= Ezra Heymann =

South American professor

Ezra Heymann (1928 in Cernăuţi – 22 September 2014 in Barcelona) was a philosopher and university professor.

== Career ==
Born in the Austro-Hungarian Empire (currently Ukraine) to a German family of Jewish descent, during the 1940s his family avoided deportation to Transnistria while living in Czernowitz during his youth thanks to the protection of Traian Popovici. In 1946 Heymann began studies in Philosophy and Literature at the University of Bucharest, then to the University of Vienna and in 1947 to the University of Heidelberg where he completed his doctoral degree under Hans-Georg Gadamer. In 1953 he emigrated to Uruguay teaching at the Instituto de Profesores Artigas and at the University of the Republic until Juan María Bordaberry came into power. He was forced to leave the country after confronting local authorities regarding autonomy for the University. He then moved to Venezuela in 1974, teaching first at the Universidad Simón Bolívar and at the Central University of Venezuela until his retirement in 2006, although he kept his position as active professor for the rest of his life. His research focused on Kant and in classical German philosophy. His testimony as a Holocaust survivor was compiled in the book "Exilio a La Vida: Sobrevivientes Judíos De La Shoá".

==Works==
- Decantaciones kantianas:Trece estudios críticos y una revisión de conjunto. UCV, Caracas, 1999. ISBN 9789800016022
- Los marcos doctrinales y la apertura fenomenológica: Vías de la exploración kantiana.
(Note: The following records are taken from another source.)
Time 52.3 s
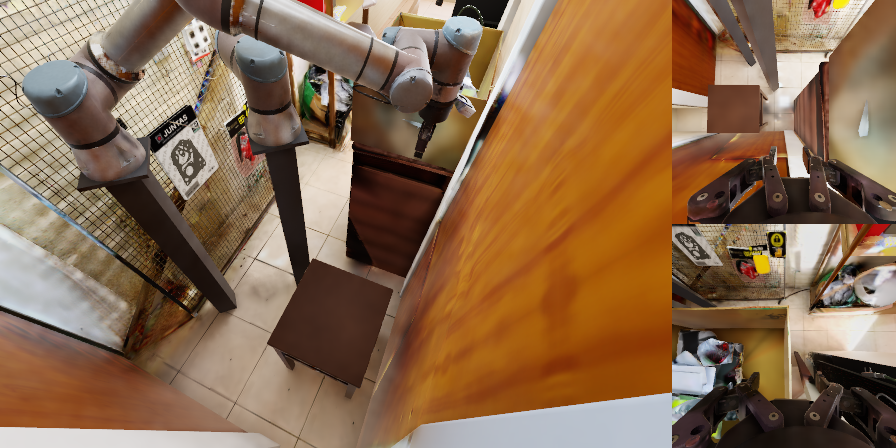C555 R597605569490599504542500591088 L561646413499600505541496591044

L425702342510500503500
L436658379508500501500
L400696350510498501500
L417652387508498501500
Estudios de Filosofía, ISSN 0121-3628, Nº. 49, 2014, págs. 87-102.
- Analysis, Synthesis und Begriffsbestimmung. Zur Frage des Charakters der philosophischen Aussagen in der kantischen Theorie der Erfahrung und der Wissenschaft. In Valerio Hrsg V. Rohden, Ricardo Terra & Guido Almeida (eds.), Recht Und Frieden in der Philosophie Kants. ISBN 9783110210347.
- Las referencias internas y externas de la conciencia en la discusión fenomenológica. Apuntes Filosóficos 20 (2011), ISSN 1316-7553, Nº. 38, 2011 (Ejemplar dedicado a: Dossier Filosofía de la Mente), págs. 27-38
- La ética kantiana en una lectura de revisión. Episteme 28 (2008):171-180.
- La crítica de la visión moral del mundo. Ideas y valores: Revista Colombiana de Filosofía 133 (2007): 79–93.ISSN 0120-0062,
- Monismos y dualismos en Descartes y en Nietzsche. Cuaderno gris, ISSN 0213-6872, Nº. 5, 2001 (Ejemplar dedicado a: Nietzsche y la "gran política" : antídotos y venenos del pensamiento nietzscheano / coord. por Alfonso Moraleja), ISBN 84-932145-4-X, págs. 239-246
- Ética y axiología al terminar el siglo: Un balance. Enrahonar: Quaderns de filosofía, Nº 32–33, 2001, pp. 225–233. ISSN 0211-402X.
- Ética y axiología al terminar el siglo. Un balance. Enrahonar 32 (2001):225-233
- En torno a la imaginación en Kant. Apuntes Filosóficos 17 (2000).
- Ética y Estética. Apuntes Filosóficos 15 (1999).
- Filosofía trascendental mundaneizada. Ideas Y Valores 100 (1996):37-47.
- ¿ Crisis de la racionalidad científica?. Apuntes Filosóficos 5 (1994).
- El campo semántico del pensamiento. Descartes y Kant. Apuntes Filosóficos 6 (1994).
- ¿Cuál es la fundamentación kantiana de los derechos humanos?. Apuntes Filosóficos 1 (1992).
- La filosofía del conocimiento kantiana y tà protà katà physin. Cuadernos venezolanos de filosofía 13. Universidad Católica Andrés Bello, 1989. ISBN 9789800700372.